Here I'm trying to solve this problem.
#A bar of 1meter of length is placed in a room at 10ºC. At a time t=0 its borders (x=0 and x=1) is placed in contact with Ice at 0ºC and then the system is kept isolated. Show the temperature profile of the bar at each time until t=0.2s#
# Ut = Uxx
# U(0,t)=0 e U(1,t)=0 => Boundary conditions
# U(x,0)=10 => Initial value
So, this is a simple Parabolic PDE problem that I've already solved by finite difference method, and plotted some results as you can see below:
The figure above shows the temperature profile of the bar as the time goes on from t=0 until t=0.2s.

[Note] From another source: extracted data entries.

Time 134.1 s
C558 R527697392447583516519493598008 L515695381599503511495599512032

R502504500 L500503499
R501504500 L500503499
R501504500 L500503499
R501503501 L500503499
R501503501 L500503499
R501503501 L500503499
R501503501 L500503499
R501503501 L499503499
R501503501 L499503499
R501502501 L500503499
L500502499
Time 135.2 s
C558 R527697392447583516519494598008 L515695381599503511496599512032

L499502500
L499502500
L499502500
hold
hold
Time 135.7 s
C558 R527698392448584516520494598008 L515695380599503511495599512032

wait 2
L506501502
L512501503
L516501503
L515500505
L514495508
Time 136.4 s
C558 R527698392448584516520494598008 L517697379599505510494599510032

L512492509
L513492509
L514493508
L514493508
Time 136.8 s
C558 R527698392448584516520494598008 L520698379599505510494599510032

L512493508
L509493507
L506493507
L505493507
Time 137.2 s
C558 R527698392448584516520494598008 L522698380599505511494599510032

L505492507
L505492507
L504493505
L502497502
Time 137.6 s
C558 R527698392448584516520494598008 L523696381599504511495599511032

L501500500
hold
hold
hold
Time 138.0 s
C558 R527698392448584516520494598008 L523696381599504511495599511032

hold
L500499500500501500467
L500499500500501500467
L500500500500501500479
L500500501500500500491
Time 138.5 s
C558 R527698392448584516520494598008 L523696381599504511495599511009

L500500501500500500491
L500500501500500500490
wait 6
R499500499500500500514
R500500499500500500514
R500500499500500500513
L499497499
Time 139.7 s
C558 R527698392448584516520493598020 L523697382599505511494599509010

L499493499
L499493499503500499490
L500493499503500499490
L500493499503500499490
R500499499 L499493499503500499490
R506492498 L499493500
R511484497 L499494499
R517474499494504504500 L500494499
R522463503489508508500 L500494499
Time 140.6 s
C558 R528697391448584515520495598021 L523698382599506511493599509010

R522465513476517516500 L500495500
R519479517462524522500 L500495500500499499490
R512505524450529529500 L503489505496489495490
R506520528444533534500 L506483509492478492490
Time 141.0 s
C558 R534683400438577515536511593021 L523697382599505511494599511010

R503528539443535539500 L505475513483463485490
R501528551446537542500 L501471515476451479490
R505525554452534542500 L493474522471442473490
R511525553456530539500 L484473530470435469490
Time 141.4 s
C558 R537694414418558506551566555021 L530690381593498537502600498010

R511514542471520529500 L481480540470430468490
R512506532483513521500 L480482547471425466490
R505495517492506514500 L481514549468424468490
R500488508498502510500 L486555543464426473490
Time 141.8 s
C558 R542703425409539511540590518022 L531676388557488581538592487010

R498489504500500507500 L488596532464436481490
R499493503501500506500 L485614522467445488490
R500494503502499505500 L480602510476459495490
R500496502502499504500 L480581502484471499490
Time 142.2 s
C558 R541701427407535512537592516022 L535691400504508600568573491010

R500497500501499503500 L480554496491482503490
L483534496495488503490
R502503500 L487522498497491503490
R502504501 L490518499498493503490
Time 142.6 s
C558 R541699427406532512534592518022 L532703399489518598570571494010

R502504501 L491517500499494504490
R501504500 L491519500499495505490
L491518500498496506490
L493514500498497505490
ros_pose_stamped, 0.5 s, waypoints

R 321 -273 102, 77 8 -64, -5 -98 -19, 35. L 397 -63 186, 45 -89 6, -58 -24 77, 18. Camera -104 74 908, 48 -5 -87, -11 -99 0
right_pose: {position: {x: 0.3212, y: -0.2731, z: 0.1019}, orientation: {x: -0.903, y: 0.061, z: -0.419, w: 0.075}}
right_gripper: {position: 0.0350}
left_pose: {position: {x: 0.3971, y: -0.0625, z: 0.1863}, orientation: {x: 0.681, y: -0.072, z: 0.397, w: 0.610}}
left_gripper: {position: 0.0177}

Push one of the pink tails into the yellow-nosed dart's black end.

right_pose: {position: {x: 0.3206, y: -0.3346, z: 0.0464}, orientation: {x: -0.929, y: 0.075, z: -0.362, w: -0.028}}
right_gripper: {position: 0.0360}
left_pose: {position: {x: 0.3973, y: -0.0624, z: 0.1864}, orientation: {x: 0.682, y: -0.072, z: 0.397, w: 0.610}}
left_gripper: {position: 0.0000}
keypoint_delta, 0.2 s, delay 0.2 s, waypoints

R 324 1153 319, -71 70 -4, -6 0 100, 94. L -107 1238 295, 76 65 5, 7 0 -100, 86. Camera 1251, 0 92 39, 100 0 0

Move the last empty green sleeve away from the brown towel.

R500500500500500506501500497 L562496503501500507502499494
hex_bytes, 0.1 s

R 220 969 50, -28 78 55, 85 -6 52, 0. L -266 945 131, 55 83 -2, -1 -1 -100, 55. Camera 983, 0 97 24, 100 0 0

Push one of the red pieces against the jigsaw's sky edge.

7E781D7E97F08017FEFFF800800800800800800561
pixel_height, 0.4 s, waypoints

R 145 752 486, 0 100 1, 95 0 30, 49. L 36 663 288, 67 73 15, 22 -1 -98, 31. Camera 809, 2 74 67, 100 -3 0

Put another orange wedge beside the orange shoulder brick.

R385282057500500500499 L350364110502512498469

But I'd like to do another kind of plot. Since this problem is unidimensional and I divided the bar in many small segments of length 0.05meters, I would like to plot the bar itself with its pieces and represent the temperature in each piece as time goes on. Like I tried to do in the figure below:
The figure above shows the variation of temperature as time goes on from t=0 to t=0.025s.
The problem with this kind of plot is that is not what I was expecting, here is the way I created the figure above:
bar[j] := seq( rectangle ( [t[j] , x[i] ], [ t[j] + 0.001 , x[i+1] ], color = COLOR( RGB , u[i,j]/(10) , 0 , 0 )),i=1..nx-1);
As you can see, with this command I create the bar[j] (because there are many of them, something about 80) by putting lots of small rectangles one above the other and each one with the color being represented by its temperature (u[i,j]) at that time. But the temperature scale is not the apropriated, although it represents the temperature profile quite good.
I think there must be some sort of comand or a way to create a temperature scale in colors where we specify a color to represent the hottest temperature and another to represent the coldest temperature, and based on this 2 extremes create the others between them.
In my case, I'd chose the color blue to represent the 0ºC and the red to represent the 10º.
Now, can anyone please help me to discover which comand I use to create this scale that I told? or if it does not exist, just give an idea of how to represent better the second plot.
Wellington Azevedo Silva Junior
Metallurgical Engineering - IFES